Performance Optimization - 3.7 [Search in external storage] Search that returns a set
Sometimes it is necessary to find multiple target values for one search value, such as the user’s transaction records through the user ID.
Establishing index for user ID can avoid full traversal and improve search performance, but it is still not enough. If the storage positions of multiple target values in the external storage data table are discontinuous, even if the positions of the target values can be quickly found by using the index, the actual reading will still jump through different positions in the hard disk. Moreover, because there is a minimum unit for hard disk reading, usually this unit is much larger than the space occupied by one record, resulting in most of the read contents being wasteful (even more serious in case of columnar storage). Moreover, too much jumping on the mechanical hard disk will also consume a lot of time. In particular, this search is often accompanied by concurrency, which will further aggravate the jumping of the hard disk.

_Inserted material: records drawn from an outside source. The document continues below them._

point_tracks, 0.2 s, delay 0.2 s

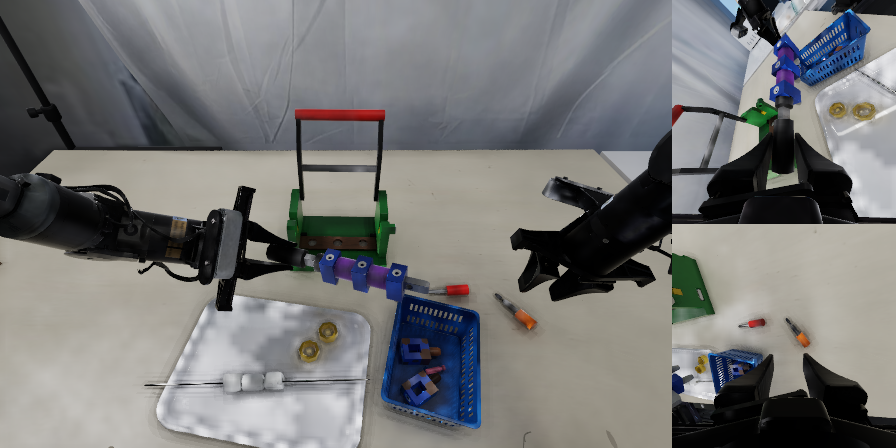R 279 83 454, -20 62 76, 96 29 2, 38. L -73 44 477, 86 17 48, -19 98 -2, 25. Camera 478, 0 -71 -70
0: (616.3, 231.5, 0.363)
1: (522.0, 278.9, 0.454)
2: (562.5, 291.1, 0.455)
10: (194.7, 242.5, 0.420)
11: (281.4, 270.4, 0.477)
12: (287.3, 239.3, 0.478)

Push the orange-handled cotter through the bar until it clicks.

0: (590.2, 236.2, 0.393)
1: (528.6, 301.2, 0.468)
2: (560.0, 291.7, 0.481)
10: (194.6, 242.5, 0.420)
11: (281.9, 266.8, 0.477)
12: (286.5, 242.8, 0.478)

The solution is to sort and store the data according to the to-be-searched key (TBS key) in advance to ensure that the target values corresponding to the same search value are physically continuously stored. In this way, almost all contents of the data block read out are the required target values, and it will not cause the hard disk to jump, and the performance improvement is quite obvious.
Regenerate a composite table with ordered IDs. There may be several records under each ID. After creating an index, the search method is no different from that before, but it will obtain much better performance, especially in concurrency. Using row-based storage or valued index will also have better performance than using columnar storage directly. You can try to generate a disordered composite table to compare the performance difference.
Review again: even for a data table that is ordered by the TBS key, it still makes sense to establish an index. The index can directly locate the target position, unlike binary search of external storage, which will read out adjacent data to try.
The generation order of such transaction data is usually time, while the TBS key is usually not time. This requires adding new data generated continuously (in time order) to the existing data table, and maintaining the order by the TBS key, so as to obtain high-performance search results. This will use the method discussed in the previous chapter of using supplementary file to implement appending data to form an ordered composite table.